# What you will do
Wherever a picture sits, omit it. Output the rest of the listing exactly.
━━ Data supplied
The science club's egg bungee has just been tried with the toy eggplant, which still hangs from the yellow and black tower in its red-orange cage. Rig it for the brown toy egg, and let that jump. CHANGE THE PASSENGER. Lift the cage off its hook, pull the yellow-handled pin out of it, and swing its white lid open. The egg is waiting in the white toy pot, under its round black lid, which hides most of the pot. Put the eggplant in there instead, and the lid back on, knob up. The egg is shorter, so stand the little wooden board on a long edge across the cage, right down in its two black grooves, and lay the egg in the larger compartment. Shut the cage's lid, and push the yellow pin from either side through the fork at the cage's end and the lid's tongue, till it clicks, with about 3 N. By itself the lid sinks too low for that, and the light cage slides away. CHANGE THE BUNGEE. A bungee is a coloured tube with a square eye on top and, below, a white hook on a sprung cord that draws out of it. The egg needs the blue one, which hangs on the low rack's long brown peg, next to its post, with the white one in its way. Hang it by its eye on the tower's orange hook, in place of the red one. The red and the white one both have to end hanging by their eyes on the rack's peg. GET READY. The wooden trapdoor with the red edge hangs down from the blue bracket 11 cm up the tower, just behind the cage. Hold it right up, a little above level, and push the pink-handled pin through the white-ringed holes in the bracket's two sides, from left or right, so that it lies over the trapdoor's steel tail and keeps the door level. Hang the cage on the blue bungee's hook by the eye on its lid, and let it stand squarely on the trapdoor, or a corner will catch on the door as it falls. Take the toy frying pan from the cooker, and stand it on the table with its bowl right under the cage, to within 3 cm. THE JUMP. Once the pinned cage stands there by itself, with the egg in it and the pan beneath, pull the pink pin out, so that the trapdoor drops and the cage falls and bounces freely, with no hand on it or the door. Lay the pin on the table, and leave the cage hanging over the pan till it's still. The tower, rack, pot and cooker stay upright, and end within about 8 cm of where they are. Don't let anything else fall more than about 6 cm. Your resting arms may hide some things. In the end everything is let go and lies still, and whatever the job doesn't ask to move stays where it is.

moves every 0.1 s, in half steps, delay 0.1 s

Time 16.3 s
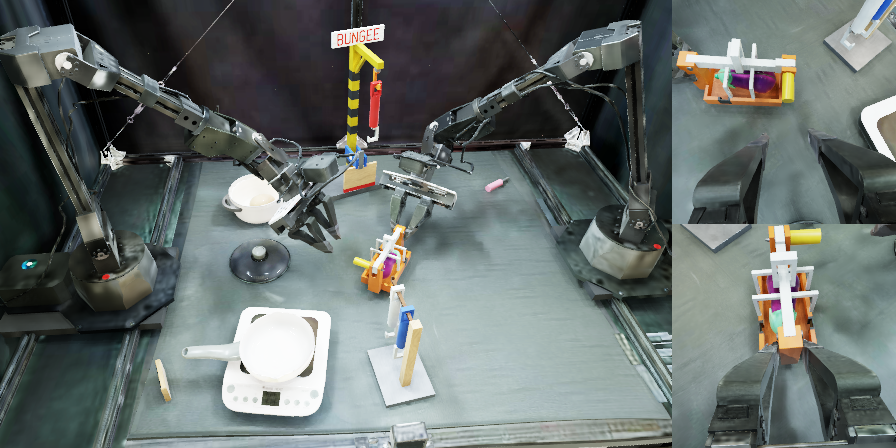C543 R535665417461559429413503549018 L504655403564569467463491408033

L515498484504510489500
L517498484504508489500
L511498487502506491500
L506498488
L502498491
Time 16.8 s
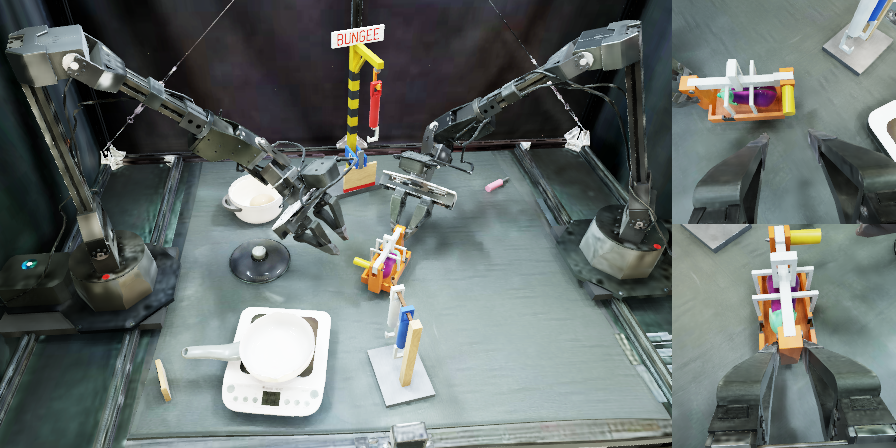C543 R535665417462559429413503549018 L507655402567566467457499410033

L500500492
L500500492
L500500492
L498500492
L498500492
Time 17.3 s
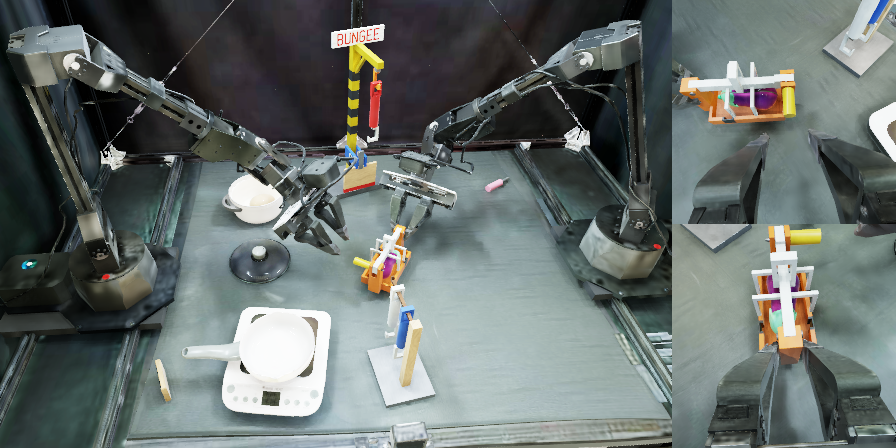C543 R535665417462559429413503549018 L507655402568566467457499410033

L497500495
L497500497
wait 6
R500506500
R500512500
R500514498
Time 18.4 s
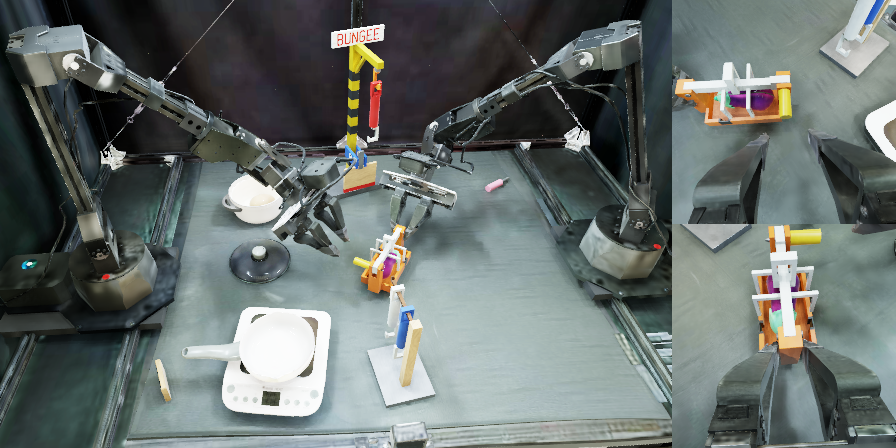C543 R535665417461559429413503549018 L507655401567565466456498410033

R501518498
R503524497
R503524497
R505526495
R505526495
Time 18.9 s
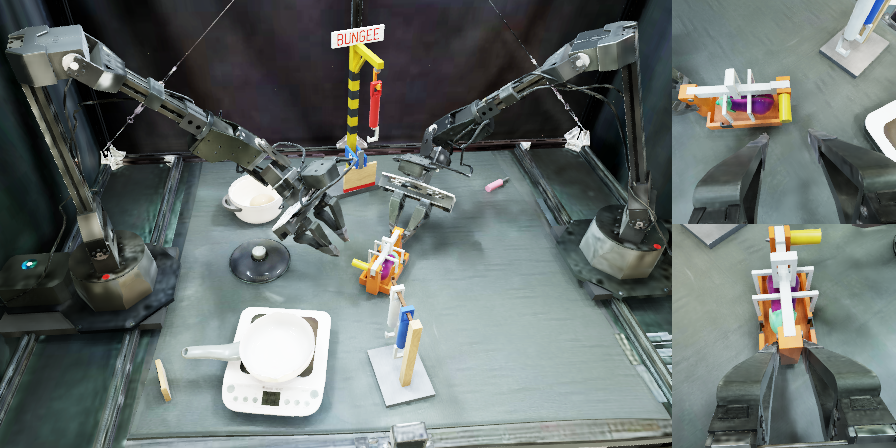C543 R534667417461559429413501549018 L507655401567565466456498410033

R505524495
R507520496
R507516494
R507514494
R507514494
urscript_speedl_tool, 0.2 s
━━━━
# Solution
The science club's egg bungee has just been tried with the toy eggplant, which still hangs from the yellow and black tower in its red-orange cage. Rig it for the brown toy egg, and let that jump. CHANGE THE PASSENGER. Lift the cage off its hook, pull the yellow-handled pin out of it, and swing its white lid open. The egg is waiting in the white toy pot, under its round black lid, which hides most of the pot. Put the eggplant in there instead, and the lid back on, knob up. The egg is shorter, so stand the little wooden board on a long edge across the cage, right down in its two black grooves, and lay the egg in the larger compartment. Shut the cage's lid, and push the yellow pin from either side through the fork at the cage's end and the lid's tongue, till it clicks, with about 3 N. By itself the lid sinks too low for that, and the light cage slides away. CHANGE THE BUNGEE. A bungee is a coloured tube with a square eye on top and, below, a white hook on a sprung cord that draws out of it. The egg needs the blue one, which hangs on the low rack's long brown peg, next to its post, with the white one in its way. Hang it by its eye on the tower's orange hook, in place of the red one. The red and the white one both have to end hanging by their eyes on the rack's peg. GET READY. The wooden trapdoor with the red edge hangs down from the blue bracket 11 cm up the tower, just behind the cage. Hold it right up, a little above level, and push the pink-handled pin through the white-ringed holes in the bracket's two sides, from left or right, so that it lies over the trapdoor's steel tail and keeps the door level. Hang the cage on the blue bungee's hook by the eye on its lid, and let it stand squarely on the trapdoor, or a corner will catch on the door as it falls. Take the toy frying pan from the cooker, and stand it on the table with its bowl right under the cage, to within 3 cm. THE JUMP. Once the pinned cage stands there by itself, with the egg in it and the pan beneath, pull the pink pin out, so that the trapdoor drops and the cage falls and bounces freely, with no hand on it or the door. Lay the pin on the table, and leave the cage hanging over the pan till it's still. The tower, rack, pot and cooker stay upright, and end within about 8 cm of where they are. Don't let anything else fall more than about 6 cm. Your resting arms may hide some things. In the end everything is let go and lies still, and whatever the job doesn't ask to move stays where it is.

moves every 0.1 s, in half steps, delay 0.1 s

Time 16.3 s
C543 R535665417461559429413503549018 L504655403564569467463491408033

L515498484504510489500
L517498484504508489500
L511498487502506491500
L506498488
L502498491
Time 16.8 s
C543 R535665417462559429413503549018 L507655402567566467457499410033

L500500492
L500500492
L500500492
L498500492
L498500492
Time 17.3 s
C543 R535665417462559429413503549018 L507655402568566467457499410033

L497500495
L497500497
wait 6
R500506500
R500512500
R500514498
Time 18.4 s
C543 R535665417461559429413503549018 L507655401567565466456498410033

R501518498
R503524497
R503524497
R505526495
R505526495
Time 18.9 s
C543 R534667417461559429413501549018 L507655401567565466456498410033

R505524495
R507520496
R507516494
R507514494
R507514494
urscript_speedl_tool, 0.2 s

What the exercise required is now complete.